Auf dem Wohnzimmertisch flackert eine kleine, elektrische Kerze. So ist die Dunkelheit nicht ganz so finster und Ronny hat etwas, wo er hingucken kann. Carmen hat ihm ein Glas mit Salzstangen und Zitronenbrause hingestellt. Alberich liegt zusammengerollt an seinen Füßen und schnarcht. Die Vorhänge mit den Vogelmotiven hat Carmen zugezogen. Milchiges Mondlicht sickert zu ihm und Alberich aufs Sofa und erweckt die Zwitschis zum Leben. Die Polster sind weich. Die Bettdecke duftet nach Sommerwiese. Sein Kopf versinkt in einem riesigen Kissen. So muss sich das Kuscheln mit einer Wolke anfühlen. Er konnte es sich aussuchen. Sofa im Wohnzimmer oder Luftmatratze in Carmens Schlafzimmer. Ronny mag Carmen sehr. Aber in ihrem Schlafzimmer zu übernachten, das konnte er sich nicht vorstellen. So gut kennt er sie dann doch nicht.
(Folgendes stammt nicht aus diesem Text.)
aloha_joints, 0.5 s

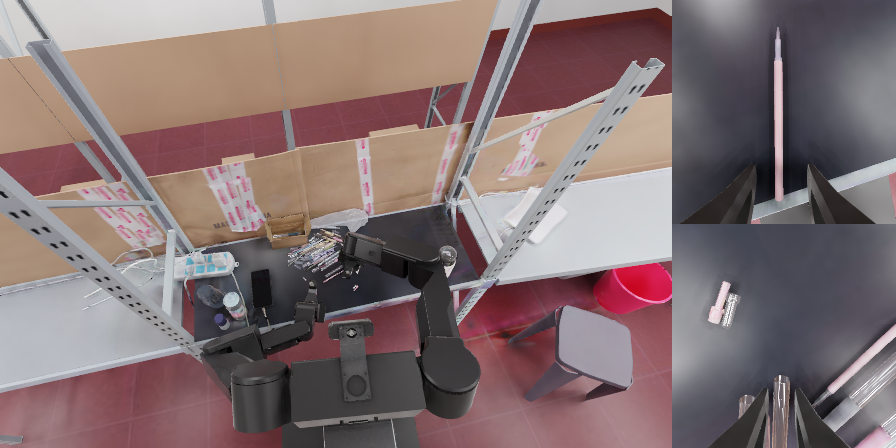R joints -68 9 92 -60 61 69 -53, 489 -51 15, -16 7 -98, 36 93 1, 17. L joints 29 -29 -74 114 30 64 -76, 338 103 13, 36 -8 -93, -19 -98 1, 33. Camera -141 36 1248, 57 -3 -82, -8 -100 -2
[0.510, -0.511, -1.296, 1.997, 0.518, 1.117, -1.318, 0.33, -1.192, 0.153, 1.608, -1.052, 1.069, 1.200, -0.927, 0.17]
Keine Angst. Du bleibst heute bei mir. Carmens Worte spuken noch immer in seinem Kopf herum. Wie kommt sie darauf, dass er Angst hat? Er klettert auf Bäume, krabbelt auf Hausdächer, kriecht durch Kellerfenster und streichelt fremde Hunde. Er hat doch keine Angst! Nur um Mama ist er besorgt. Vorhin, als Carmen ihn zugedeckt und ihm noch einmal über das Haar gestrichen hat, da war er kurz davor aufzuspringen, hinauszurennen, sich auf Carmens Rad zu setzen und nach Hause zu fahren. Dann fiel ihm jedoch ein, dass er den Weg gar nicht kannte. Vom Kindergarten zur Pferdewiese mit den Zwergponys, das schon. Von dort zum kleinen Teich, wo der dicke Angler immer steht und nichts fängt. Das auch. Aber den Rest? Nein, er würde sich hoffnungslos verfranzen und irgendwo hingelangen, wo er nie im Leben hinwill. Dann würde er sich vor Angst in die Hose machen, so wie Ruven beim Puzzeln. Allein die Vorstellung lässt auf Ronnys Haut eine Gänsehaut sprießen.